FSP is implemented by augmenting the standard transformer backbone with a single auxiliary head. For hand-crafted summaries, the auxiliary head outputs logits over the vocabulary, trained with a reweighted BCE loss. For learned summaries, a reverse LLM is trained in parallel, and its hidden states serve as targets for the auxiliary head, matched via $\ell_2$ loss. The computational overhead of training the reverse model is amortized and excluded from student model comparisons.

Key trade-offs include:

Scalability: FSP requires only one auxiliary head, unlike MTP which scales linearly with the number of future tokens.
Signal Quality: Hand-crafted summaries can be noisy if the future contains irrelevant tokens; learned summaries via RevLM are more adaptive and robust.
Resource Requirements: Training the reverse model incurs a one-time cost, but the main model's training remains efficient and parallelizable.

Theoretical and Practical Implications

FSP provides a more robust and informative training signal, reducing teacher forcing and discouraging shortcut learning. This leads to improved generalization on tasks requiring long-horizon reasoning and planning. The approach is compatible with existing transformer architectures and can be integrated into large-scale pretraining pipelines with minimal modifications.

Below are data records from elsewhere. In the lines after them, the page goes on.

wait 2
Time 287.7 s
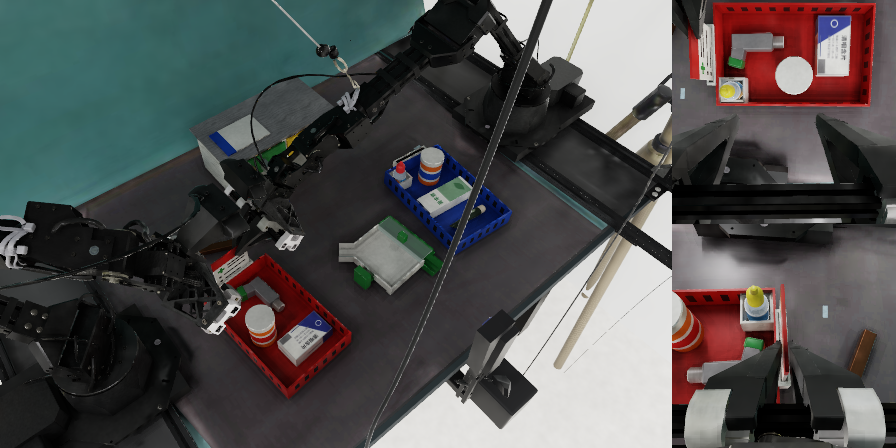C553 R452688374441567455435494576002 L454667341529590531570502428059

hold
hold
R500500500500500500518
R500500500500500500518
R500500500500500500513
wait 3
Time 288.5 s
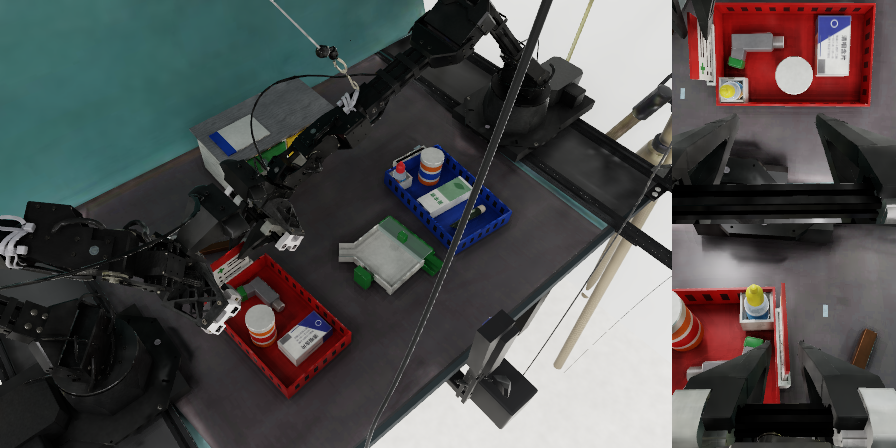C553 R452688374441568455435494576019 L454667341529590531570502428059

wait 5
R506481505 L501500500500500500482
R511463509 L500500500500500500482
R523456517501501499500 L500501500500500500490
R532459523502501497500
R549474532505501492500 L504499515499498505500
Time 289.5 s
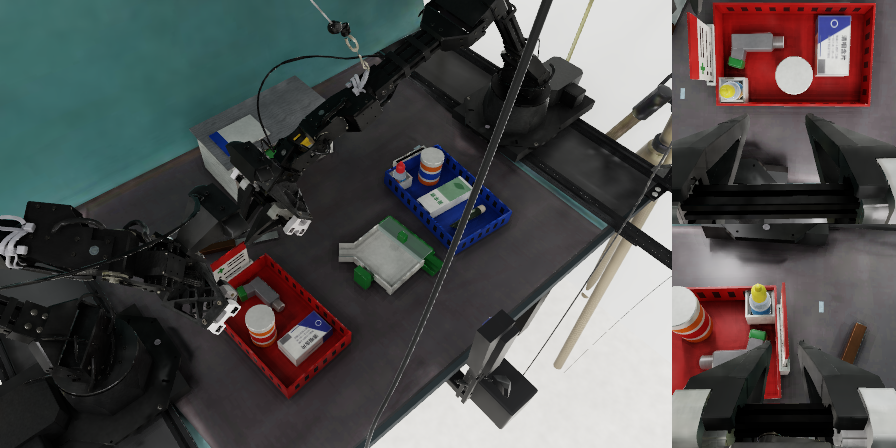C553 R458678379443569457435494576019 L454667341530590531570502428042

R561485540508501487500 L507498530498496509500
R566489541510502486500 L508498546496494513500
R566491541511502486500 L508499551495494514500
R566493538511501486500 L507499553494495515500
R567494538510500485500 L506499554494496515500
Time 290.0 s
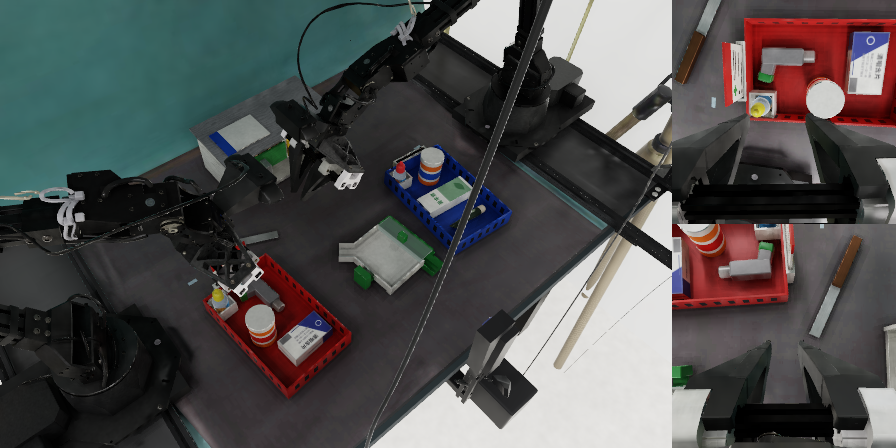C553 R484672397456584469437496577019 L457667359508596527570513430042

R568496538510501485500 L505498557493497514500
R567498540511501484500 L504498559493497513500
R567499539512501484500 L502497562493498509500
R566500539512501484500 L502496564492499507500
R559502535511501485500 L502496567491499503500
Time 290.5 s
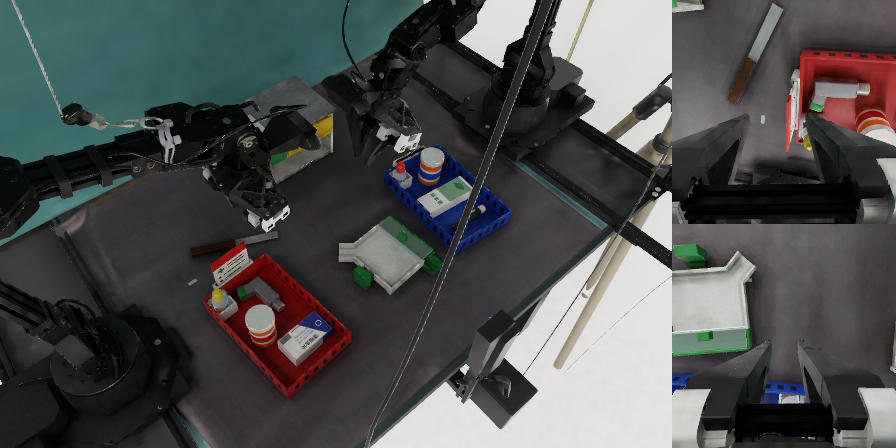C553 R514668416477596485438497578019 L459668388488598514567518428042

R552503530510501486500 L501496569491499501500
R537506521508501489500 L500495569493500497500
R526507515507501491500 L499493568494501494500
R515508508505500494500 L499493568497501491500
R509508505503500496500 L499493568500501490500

Theoretically, FSP shifts the focus from local token prediction to global sequence properties, aligning the training objective more closely with the demands of open-ended generation and reasoning. Practically, it enables more efficient use of training data and compute, especially as scaling laws plateau.

Future Directions

Potential avenues for future research include:

Refinement of learned summaries: Exploring alternative architectures for the reverse model or more sophisticated summary extraction methods.
Integration with bidirectional and diffusion-based models: Combining FSP with other paradigms that leverage global sequence information.
Task-specific summary adaptation: Dynamically adjusting the summary window or representation based on downstream task requirements.
Analysis of summary informativeness: Quantifying the contribution of different summary components to downstream performance.

Conclusion

Future Summary Prediction (FSP) represents a principled advancement in LLM pretraining objectives, addressing the scalability and informativeness limitations of multi-token prediction. By predicting compact, adaptive summaries of the future, FSP delivers stronger supervision, reduces teacher forcing, and improves performance on long-horizon reasoning and coding tasks. The empirical results and architectural simplicity suggest that FSP is a promising direction for next-generation LLMs, with broad applicability and potential for further refinement.